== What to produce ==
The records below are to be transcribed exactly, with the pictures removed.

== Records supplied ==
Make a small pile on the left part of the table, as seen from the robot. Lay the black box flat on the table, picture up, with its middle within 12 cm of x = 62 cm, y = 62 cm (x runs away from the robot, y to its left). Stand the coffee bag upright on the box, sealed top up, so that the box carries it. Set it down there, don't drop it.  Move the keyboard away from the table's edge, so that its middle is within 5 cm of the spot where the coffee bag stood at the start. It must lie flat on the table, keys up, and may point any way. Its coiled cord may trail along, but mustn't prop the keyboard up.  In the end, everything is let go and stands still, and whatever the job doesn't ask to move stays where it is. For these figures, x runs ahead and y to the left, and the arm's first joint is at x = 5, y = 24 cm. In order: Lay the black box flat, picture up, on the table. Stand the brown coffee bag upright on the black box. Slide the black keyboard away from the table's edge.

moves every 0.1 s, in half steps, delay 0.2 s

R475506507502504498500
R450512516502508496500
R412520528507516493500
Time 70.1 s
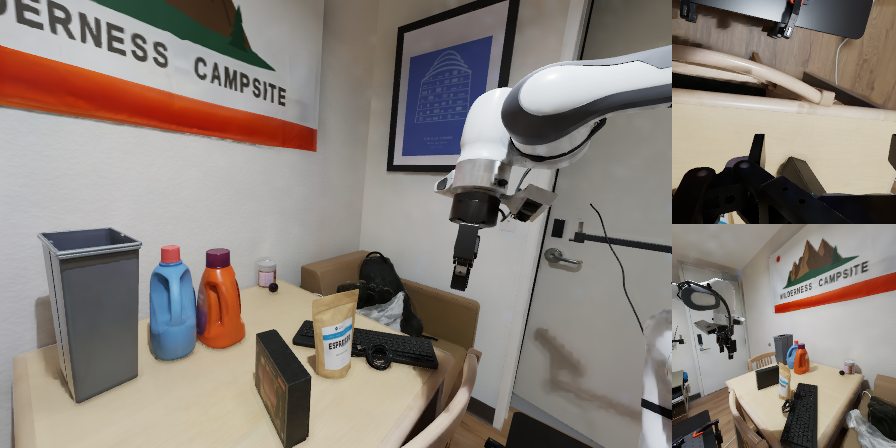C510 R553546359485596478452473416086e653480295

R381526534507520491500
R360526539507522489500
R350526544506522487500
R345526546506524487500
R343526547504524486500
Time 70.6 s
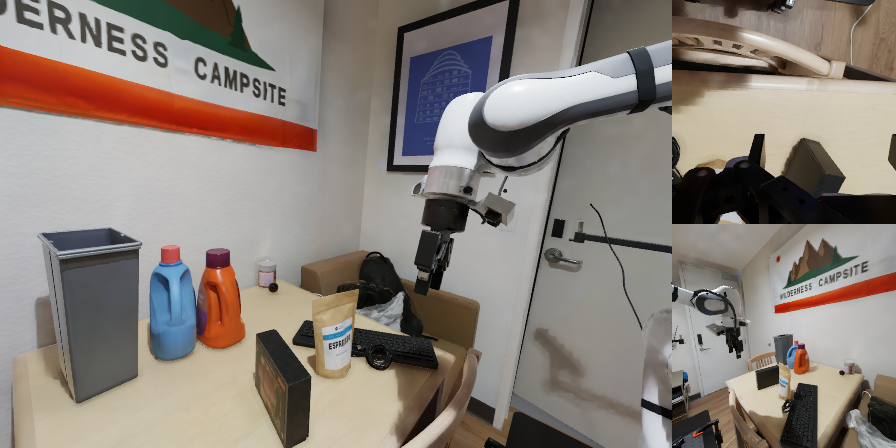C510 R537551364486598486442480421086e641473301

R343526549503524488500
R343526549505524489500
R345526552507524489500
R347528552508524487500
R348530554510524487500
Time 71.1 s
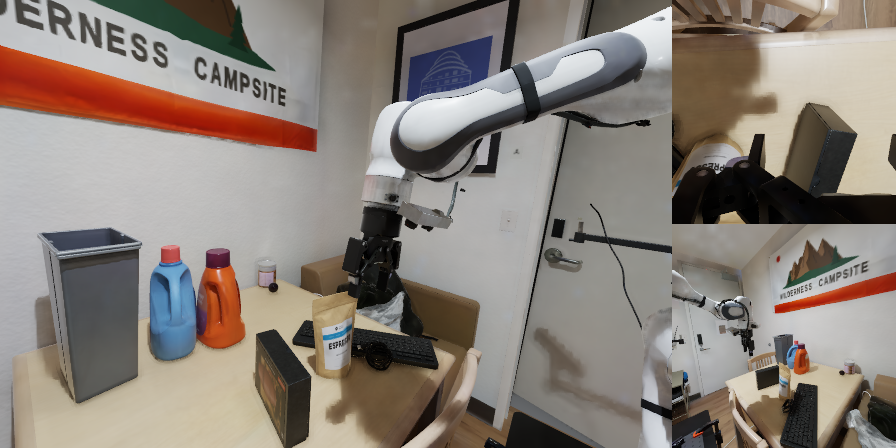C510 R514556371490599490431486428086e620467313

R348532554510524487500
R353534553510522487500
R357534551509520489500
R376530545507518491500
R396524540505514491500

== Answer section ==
Make a small pile on the left part of the table, as seen from the robot. Lay the black box flat on the table, picture up, with its middle within 12 cm of x = 62 cm, y = 62 cm (x runs away from the robot, y to its left). Stand the coffee bag upright on the box, sealed top up, so that the box carries it. Set it down there, don't drop it.  Move the keyboard away from the table's edge, so that its middle is within 5 cm of the spot where the coffee bag stood at the start. It must lie flat on the table, keys up, and may point any way. Its coiled cord may trail along, but mustn't prop the keyboard up.  In the end, everything is let go and stands still, and whatever the job doesn't ask to move stays where it is. For these figures, x runs ahead and y to the left, and the arm's first joint is at x = 5, y = 24 cm. In order: Lay the black box flat, picture up, on the table. Stand the brown coffee bag upright on the black box. Slide the black keyboard away from the table's edge.

moves every 0.1 s, in half steps, delay 0.2 s

R475506507502504498500
R450512516502508496500
R412520528507516493500
Time 70.1 s
C510 R553546359485596478452473416086e653480295

R381526534507520491500
R360526539507522489500
R350526544506522487500
R345526546506524487500
R343526547504524486500
Time 70.6 s
C510 R537551364486598486442480421086e641473301

R343526549503524488500
R343526549505524489500
R345526552507524489500
R347528552508524487500
R348530554510524487500
Time 71.1 s
C510 R514556371490599490431486428086e620467313

R348532554510524487500
R353534553510522487500
R357534551509520489500
R376530545507518491500
R396524540505514491500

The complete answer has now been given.